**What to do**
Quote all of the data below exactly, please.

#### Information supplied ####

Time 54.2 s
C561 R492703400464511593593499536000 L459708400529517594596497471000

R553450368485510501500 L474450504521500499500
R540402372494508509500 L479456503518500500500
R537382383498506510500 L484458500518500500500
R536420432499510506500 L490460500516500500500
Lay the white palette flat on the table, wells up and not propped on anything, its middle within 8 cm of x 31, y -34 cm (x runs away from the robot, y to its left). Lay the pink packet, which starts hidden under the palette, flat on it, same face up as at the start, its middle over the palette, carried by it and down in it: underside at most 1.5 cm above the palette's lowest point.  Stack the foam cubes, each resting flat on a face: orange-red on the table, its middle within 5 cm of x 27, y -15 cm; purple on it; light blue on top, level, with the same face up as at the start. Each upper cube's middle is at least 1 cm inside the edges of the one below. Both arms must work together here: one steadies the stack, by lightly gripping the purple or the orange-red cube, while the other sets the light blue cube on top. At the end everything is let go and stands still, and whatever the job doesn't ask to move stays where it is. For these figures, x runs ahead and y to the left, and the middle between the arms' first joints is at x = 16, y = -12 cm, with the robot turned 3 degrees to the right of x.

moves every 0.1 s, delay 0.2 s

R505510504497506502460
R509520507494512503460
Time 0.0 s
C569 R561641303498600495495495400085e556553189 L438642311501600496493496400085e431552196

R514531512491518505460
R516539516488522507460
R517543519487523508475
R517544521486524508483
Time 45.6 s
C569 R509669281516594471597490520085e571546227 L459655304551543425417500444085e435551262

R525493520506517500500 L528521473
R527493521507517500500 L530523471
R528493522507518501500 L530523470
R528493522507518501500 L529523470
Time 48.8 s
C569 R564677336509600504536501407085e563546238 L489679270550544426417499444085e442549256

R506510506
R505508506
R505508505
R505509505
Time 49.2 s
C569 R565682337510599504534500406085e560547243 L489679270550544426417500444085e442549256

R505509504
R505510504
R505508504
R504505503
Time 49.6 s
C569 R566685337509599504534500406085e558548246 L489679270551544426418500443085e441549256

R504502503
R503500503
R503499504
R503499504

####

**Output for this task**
Time 54.2 s
C561 R492703400464511593593499536000 L459708400529517594596497471000

R553450368485510501500 L474450504521500499500
R540402372494508509500 L479456503518500500500
R537382383498506510500 L484458500518500500500
R536420432499510506500 L490460500516500500500
Lay the white palette flat on the table, wells up and not propped on anything, its middle within 8 cm of x 31, y -34 cm (x runs away from the robot, y to its left). Lay the pink packet, which starts hidden under the palette, flat on it, same face up as at the start, its middle over the palette, carried by it and down in it: underside at most 1.5 cm above the palette's lowest point.  Stack the foam cubes, each resting flat on a face: orange-red on the table, its middle within 5 cm of x 27, y -15 cm; purple on it; light blue on top, level, with the same face up as at the start. Each upper cube's middle is at least 1 cm inside the edges of the one below. Both arms must work together here: one steadies the stack, by lightly gripping the purple or the orange-red cube, while the other sets the light blue cube on top. At the end everything is let go and stands still, and whatever the job doesn't ask to move stays where it is. For these figures, x runs ahead and y to the left, and the middle between the arms' first joints is at x = 16, y = -12 cm, with the robot turned 3 degrees to the right of x.

moves every 0.1 s, delay 0.2 s

R505510504497506502460
R509520507494512503460
Time 0.0 s
C569 R561641303498600495495495400085e556553189 L438642311501600496493496400085e431552196

R514531512491518505460
R516539516488522507460
R517543519487523508475
R517544521486524508483
Time 45.6 s
C569 R509669281516594471597490520085e571546227 L459655304551543425417500444085e435551262

R525493520506517500500 L528521473
R527493521507517500500 L530523471
R528493522507518501500 L530523470
R528493522507518501500 L529523470
Time 48.8 s
C569 R564677336509600504536501407085e563546238 L489679270550544426417499444085e442549256

R506510506
R505508506
R505508505
R505509505
Time 49.2 s
C569 R565682337510599504534500406085e560547243 L489679270550544426417500444085e442549256

R505509504
R505510504
R505508504
R504505503
Time 49.6 s
C569 R566685337509599504534500406085e558548246 L489679270551544426418500443085e441549256

R504502503
R503500503
R503499504
R503499504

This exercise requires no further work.